La classe militaire peut, il est vrai, être considérée dans l’Inde comme l’élite de la population, mais il est à remarquer que l’ensemble de la population hindoue a été jugé d’autant plus favorablement que le jugement porté a été le fruit d’une plus longue expérience.

Le colonel Munro[1] a exprimé aussi devant la chambre des communes la haute opinion qu’il s’était faite de la moralité des Hindous des deux sexes et de la civilisation hindoue en général. Ses conclusions sont dignes d’une attention particulière. « Les Hindous, dit-il, ne sont pas inférieurs aux nations de l’Europe, et si la civilisation pouvait devenir jamais un article de commerce entre les deux pays, je suis convaincu que la balance des importations serait en faveur de l’Hindoustan. » Tout en tenant compte d’une certaine exagération libérale qu’on serait peut-être en droit de reprocher aux dépositions que nous avons invoquées, on ne saurait se refuser à reconnaître que l’ensemble des témoignages, émanés comme ils le sont d’hommes éminens par leur intelligence, leur instruction et la part qu’ils ont prise au gouvernement du pays, décide péremptoirement la question de l’infériorité prétendue des races hindoues. Que ces races aient dégénéré sur certains points de l’Inde, que les classes privilégiées aient, depuis longtemps déjà, cessé de maintenir la pureté relative de leur sang et de leurs institutions, et que la civilisation hindoue en général semblât plutôt rétrograder que rester stationnaire dès le temps d’Akbăr, — tout cela peut être plus ou moins susceptible de démonstration, mais les argumens que l’on pourrait tirer de ces faits pour soutenir la thèse étrange de l’infériorité a priori ne nous paraissent pas plus concluans que les argumens que l’on prétendrait fonder sur des faits analogues en ce qui touche certains peuples de l’Occident, si différens d’eux-mêmes à diverses époques de leur histoire.

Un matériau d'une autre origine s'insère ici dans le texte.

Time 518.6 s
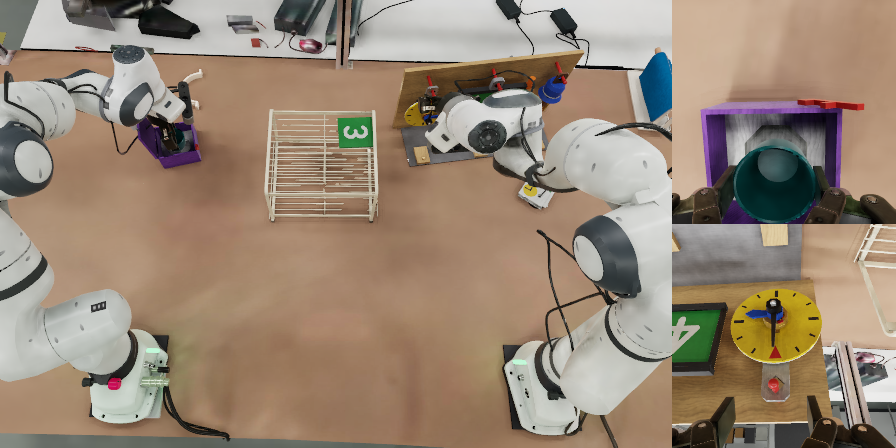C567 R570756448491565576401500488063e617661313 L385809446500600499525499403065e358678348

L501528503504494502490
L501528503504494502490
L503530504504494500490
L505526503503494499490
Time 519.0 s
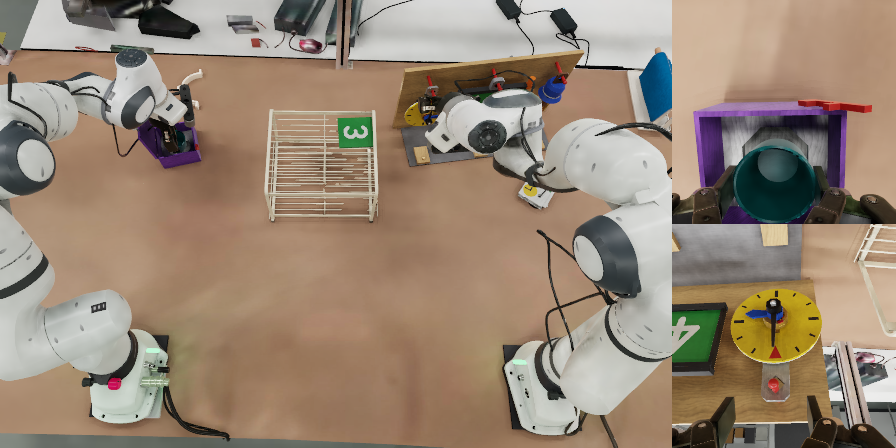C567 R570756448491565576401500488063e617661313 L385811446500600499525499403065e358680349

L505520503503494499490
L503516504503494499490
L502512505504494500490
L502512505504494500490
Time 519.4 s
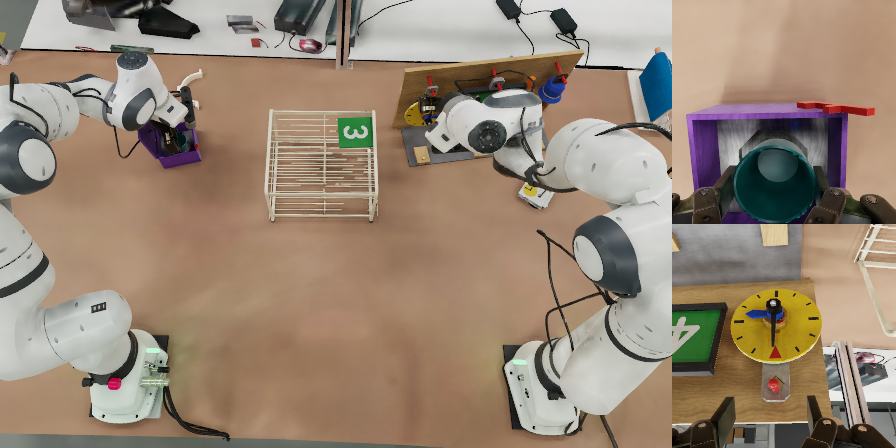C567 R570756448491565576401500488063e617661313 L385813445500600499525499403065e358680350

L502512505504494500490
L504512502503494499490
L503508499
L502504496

Ce qui est certain, c’est que dans l’Hindoustan la caste sacerdotale et la caste guerrière se rattachent par leurs traditions, leurs croyances et leurs habitudes spéciales, aux grands rameaux caucasiques. Les secrètes sympathies d’une origine commune devaient révéler proroptement à une haute intelligence comme celle d’Akbăr le

  1. Depuis général et gouverneur de la présidence de Madras.